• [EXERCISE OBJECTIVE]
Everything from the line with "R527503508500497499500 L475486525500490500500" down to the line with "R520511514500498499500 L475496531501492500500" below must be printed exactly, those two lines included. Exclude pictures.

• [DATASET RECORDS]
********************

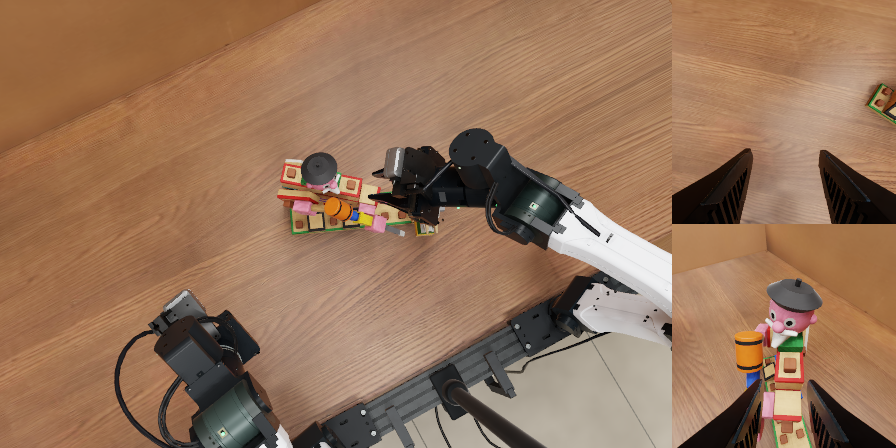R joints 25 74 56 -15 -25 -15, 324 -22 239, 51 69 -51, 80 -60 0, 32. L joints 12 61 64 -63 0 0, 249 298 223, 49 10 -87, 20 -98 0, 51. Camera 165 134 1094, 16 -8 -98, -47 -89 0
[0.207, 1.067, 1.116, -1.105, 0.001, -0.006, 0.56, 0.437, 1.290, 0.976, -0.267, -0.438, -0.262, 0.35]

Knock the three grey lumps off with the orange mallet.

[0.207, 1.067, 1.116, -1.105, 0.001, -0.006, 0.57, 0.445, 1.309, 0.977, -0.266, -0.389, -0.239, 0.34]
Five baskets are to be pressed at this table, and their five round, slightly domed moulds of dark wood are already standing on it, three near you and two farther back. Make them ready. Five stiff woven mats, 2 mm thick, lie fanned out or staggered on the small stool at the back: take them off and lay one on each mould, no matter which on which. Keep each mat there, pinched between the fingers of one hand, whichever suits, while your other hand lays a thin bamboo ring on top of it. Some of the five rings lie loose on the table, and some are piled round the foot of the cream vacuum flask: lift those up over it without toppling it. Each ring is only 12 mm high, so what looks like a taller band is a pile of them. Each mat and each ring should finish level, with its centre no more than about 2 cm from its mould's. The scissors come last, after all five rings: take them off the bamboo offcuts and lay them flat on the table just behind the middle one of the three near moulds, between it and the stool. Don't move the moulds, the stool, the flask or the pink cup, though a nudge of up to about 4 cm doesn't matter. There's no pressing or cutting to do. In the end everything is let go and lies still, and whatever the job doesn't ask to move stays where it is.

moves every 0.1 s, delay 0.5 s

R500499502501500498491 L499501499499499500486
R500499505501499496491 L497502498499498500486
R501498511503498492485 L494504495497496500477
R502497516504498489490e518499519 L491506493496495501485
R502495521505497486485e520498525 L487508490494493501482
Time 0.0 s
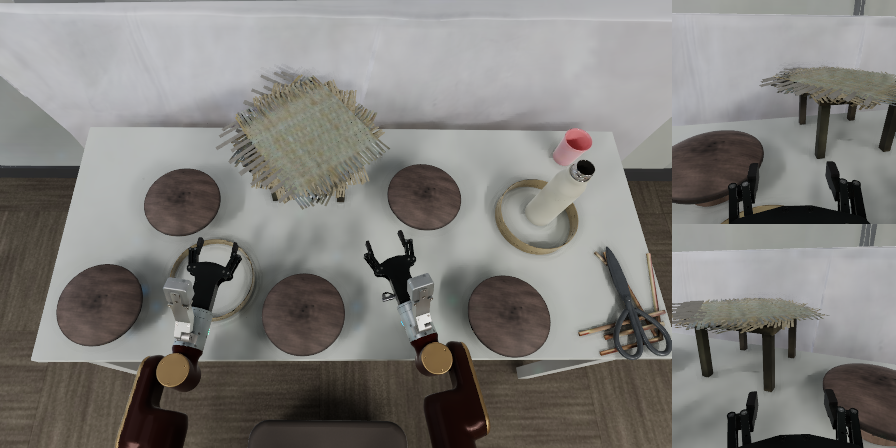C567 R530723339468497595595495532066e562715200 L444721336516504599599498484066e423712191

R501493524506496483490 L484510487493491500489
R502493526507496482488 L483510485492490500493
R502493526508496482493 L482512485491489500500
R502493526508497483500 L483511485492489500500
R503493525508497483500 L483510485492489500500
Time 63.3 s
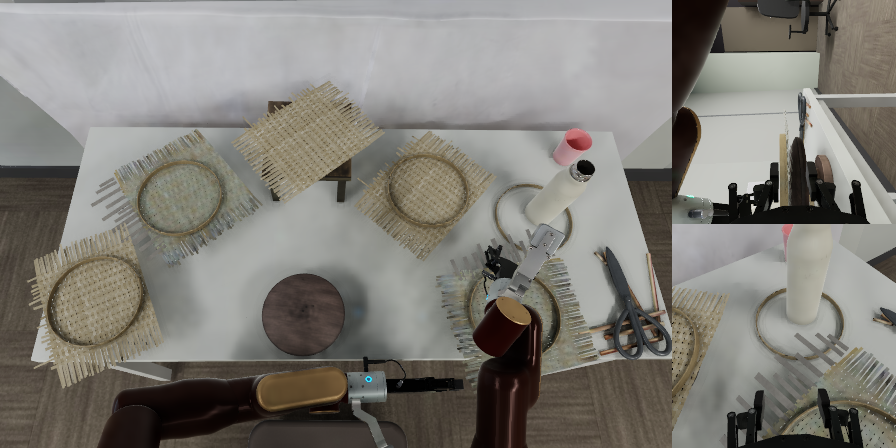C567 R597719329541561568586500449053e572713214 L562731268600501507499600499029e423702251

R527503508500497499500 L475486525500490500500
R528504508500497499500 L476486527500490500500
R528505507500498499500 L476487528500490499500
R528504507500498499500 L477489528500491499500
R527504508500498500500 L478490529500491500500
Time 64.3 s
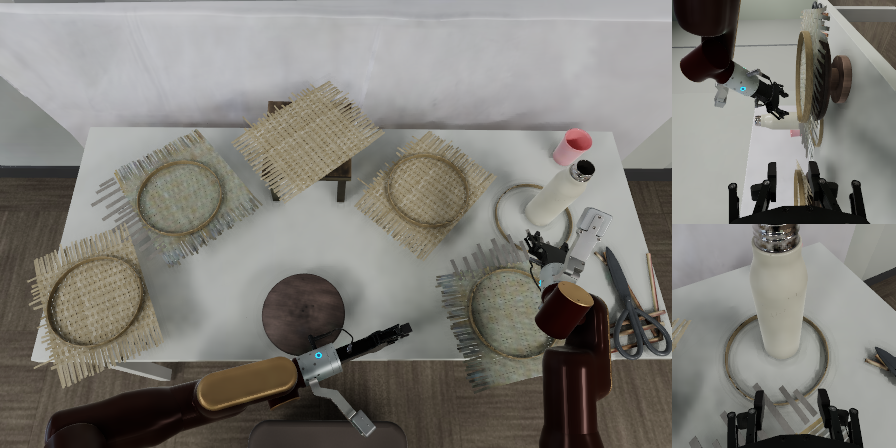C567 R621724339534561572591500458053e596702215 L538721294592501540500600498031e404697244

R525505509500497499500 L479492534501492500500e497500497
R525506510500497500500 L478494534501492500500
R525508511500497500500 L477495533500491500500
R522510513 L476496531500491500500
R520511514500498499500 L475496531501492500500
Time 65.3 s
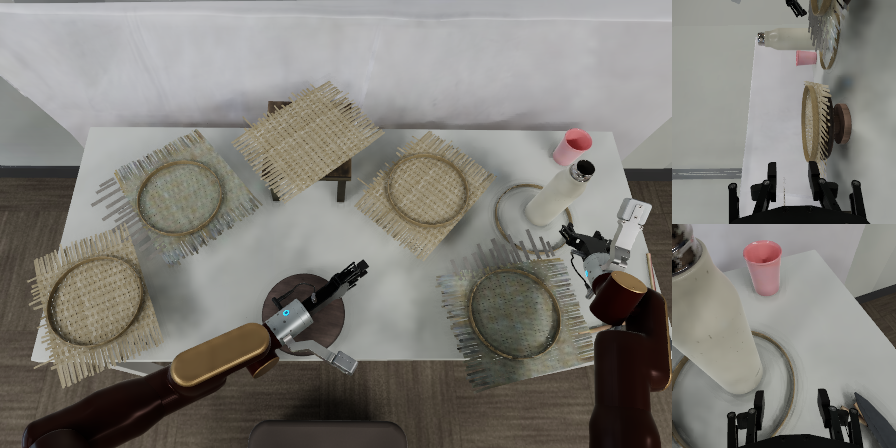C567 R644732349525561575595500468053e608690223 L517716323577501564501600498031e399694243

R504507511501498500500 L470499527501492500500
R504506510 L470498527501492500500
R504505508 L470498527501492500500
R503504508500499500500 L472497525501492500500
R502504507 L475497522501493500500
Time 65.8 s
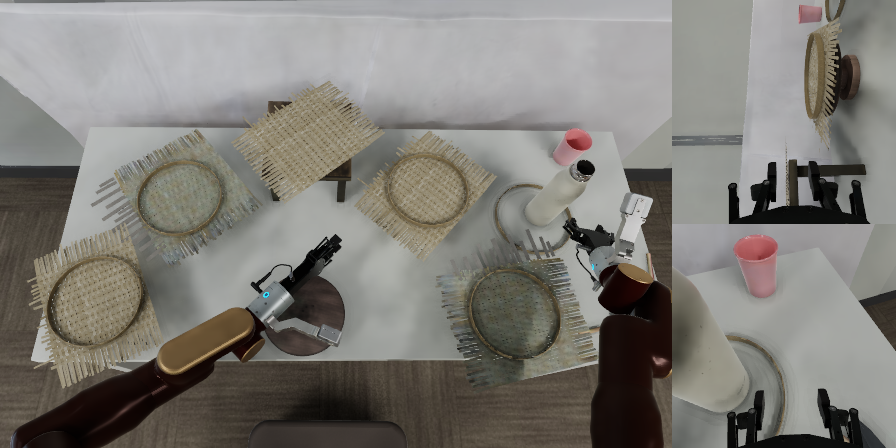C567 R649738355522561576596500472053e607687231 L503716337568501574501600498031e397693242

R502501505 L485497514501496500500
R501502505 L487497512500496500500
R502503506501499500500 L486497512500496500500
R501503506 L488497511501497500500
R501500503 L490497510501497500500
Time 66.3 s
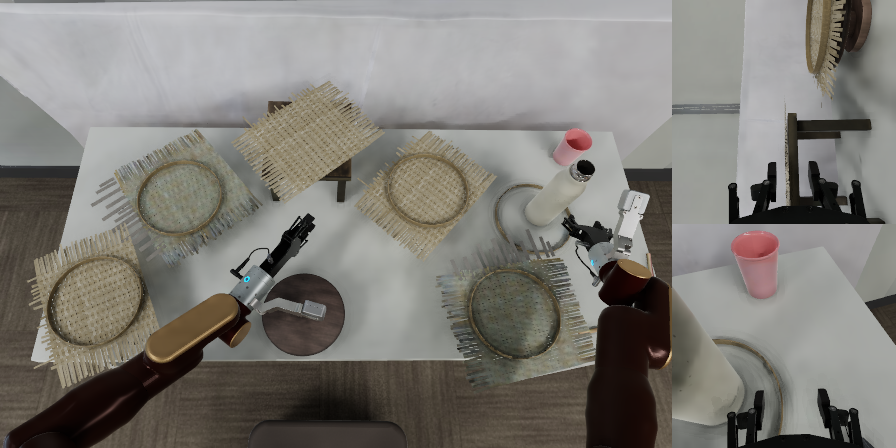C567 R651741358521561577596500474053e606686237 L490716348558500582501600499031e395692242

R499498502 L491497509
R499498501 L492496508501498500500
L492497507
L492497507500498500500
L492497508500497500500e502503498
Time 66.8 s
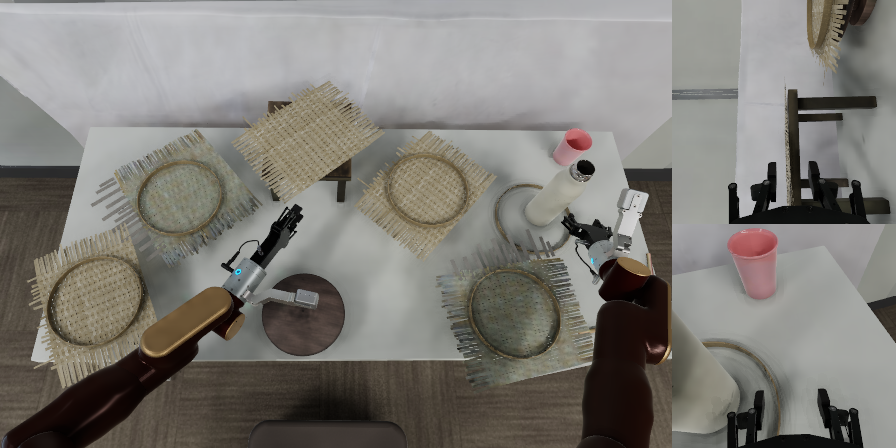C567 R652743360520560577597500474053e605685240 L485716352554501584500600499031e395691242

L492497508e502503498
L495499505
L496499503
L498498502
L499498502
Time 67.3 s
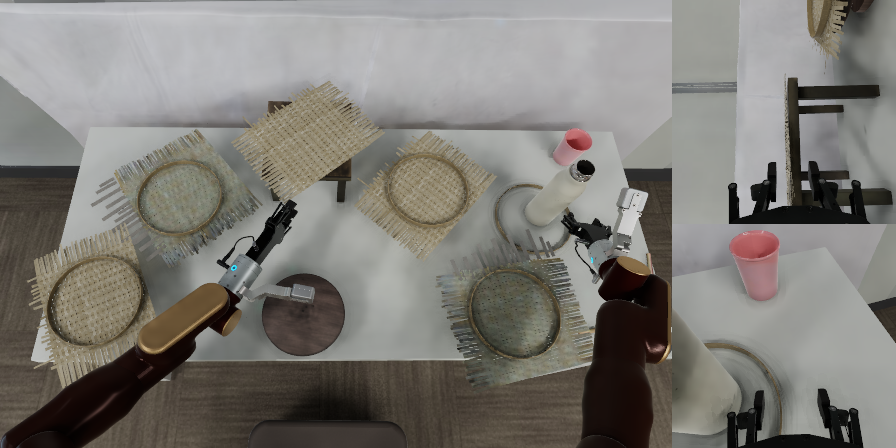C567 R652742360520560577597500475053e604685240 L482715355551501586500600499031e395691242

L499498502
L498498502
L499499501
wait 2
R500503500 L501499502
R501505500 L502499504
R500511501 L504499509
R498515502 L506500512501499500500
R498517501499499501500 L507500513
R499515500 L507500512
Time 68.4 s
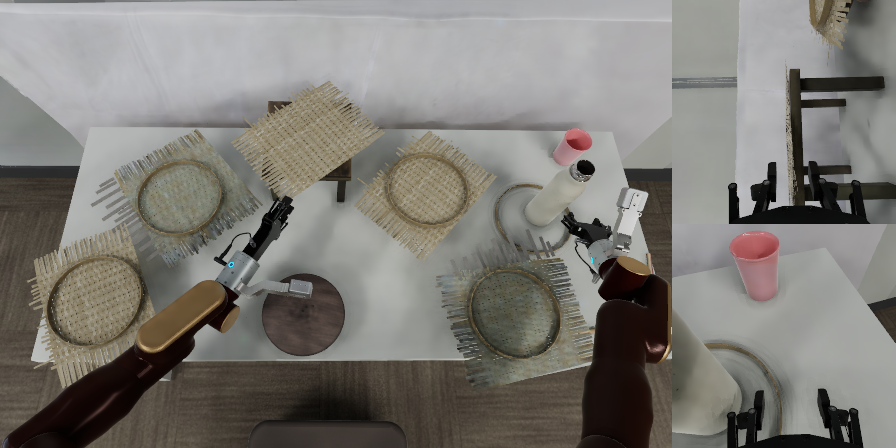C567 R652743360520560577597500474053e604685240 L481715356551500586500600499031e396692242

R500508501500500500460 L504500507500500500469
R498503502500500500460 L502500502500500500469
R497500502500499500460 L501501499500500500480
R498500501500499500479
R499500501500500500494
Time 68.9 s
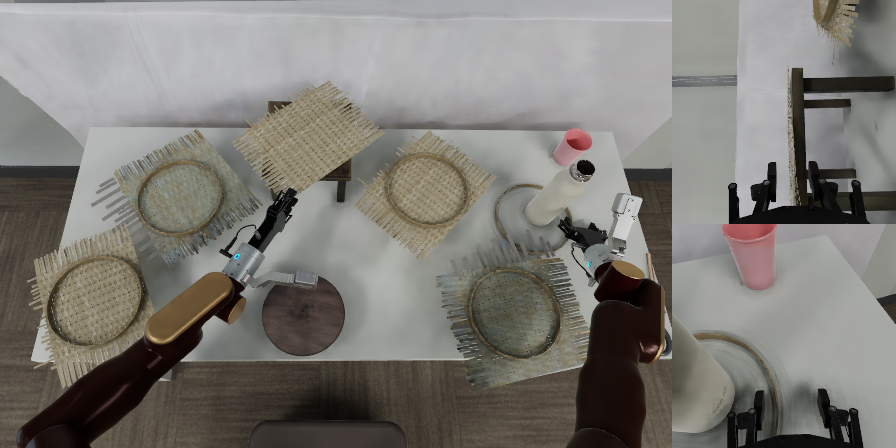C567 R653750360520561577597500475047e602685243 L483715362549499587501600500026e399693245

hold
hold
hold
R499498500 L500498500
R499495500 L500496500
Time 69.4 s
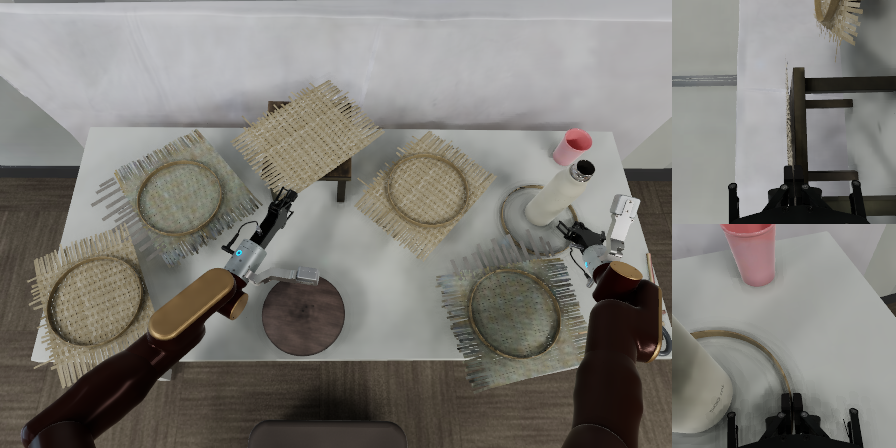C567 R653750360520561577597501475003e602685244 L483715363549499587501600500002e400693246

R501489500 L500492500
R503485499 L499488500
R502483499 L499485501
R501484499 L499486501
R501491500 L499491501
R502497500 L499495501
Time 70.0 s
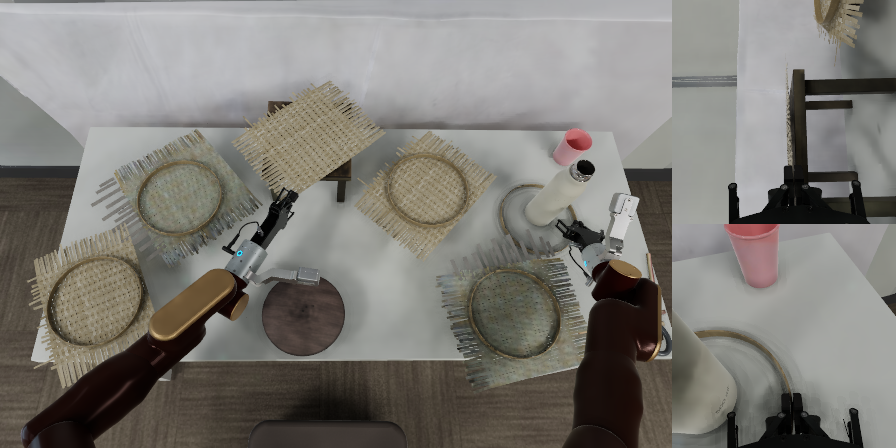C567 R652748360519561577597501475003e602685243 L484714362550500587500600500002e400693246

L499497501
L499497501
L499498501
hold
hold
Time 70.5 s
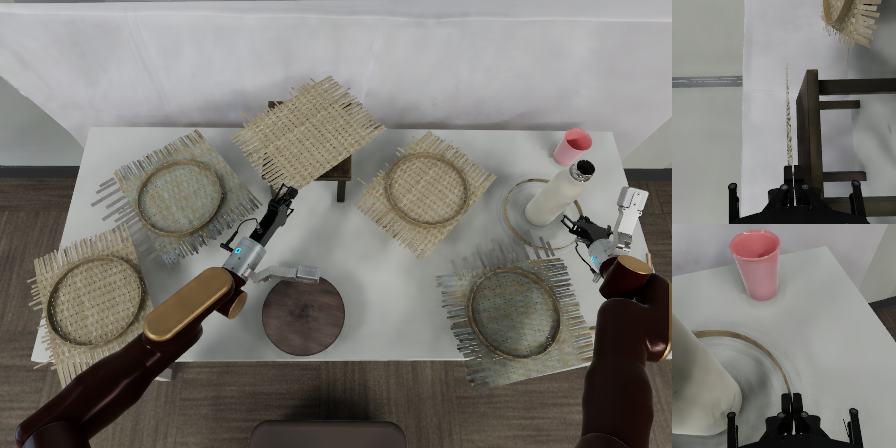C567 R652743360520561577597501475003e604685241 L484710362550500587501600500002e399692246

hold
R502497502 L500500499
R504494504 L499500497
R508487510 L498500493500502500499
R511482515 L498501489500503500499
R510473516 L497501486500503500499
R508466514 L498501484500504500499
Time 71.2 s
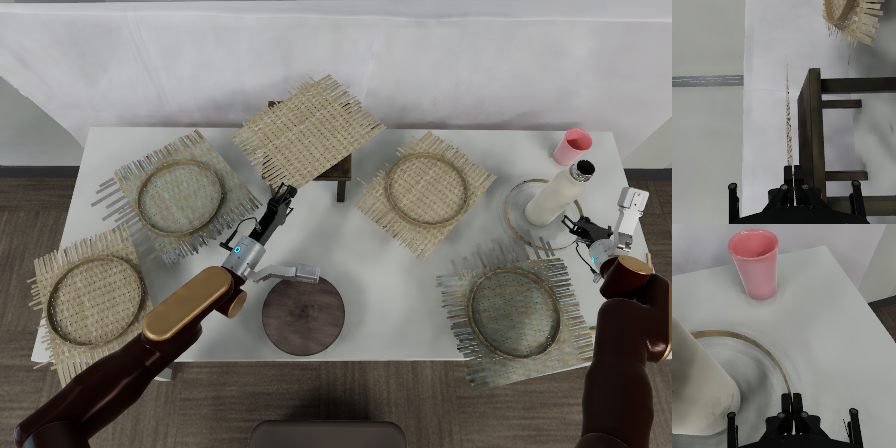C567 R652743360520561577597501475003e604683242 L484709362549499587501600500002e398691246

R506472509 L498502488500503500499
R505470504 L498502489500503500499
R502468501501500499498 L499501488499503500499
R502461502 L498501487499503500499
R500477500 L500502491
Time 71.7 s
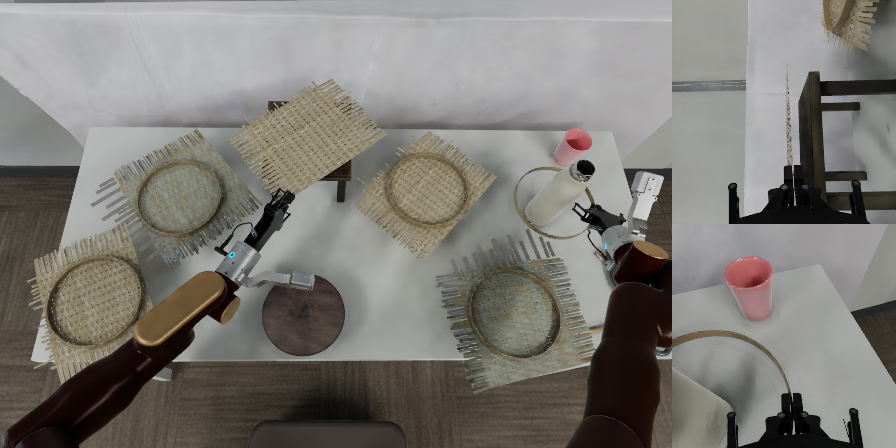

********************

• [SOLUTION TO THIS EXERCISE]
R527503508500497499500 L475486525500490500500
R528504508500497499500 L476486527500490500500
R528505507500498499500 L476487528500490499500
R528504507500498499500 L477489528500491499500
R527504508500498500500 L478490529500491500500
Time 64.3 s
C567 R621724339534561572591500458053e596702215 L538721294592501540500600498031e404697244

R525505509500497499500 L479492534501492500500e497500497
R525506510500497500500 L478494534501492500500
R525508511500497500500 L477495533500491500500
R522510513 L476496531500491500500
R520511514500498499500 L475496531501492500500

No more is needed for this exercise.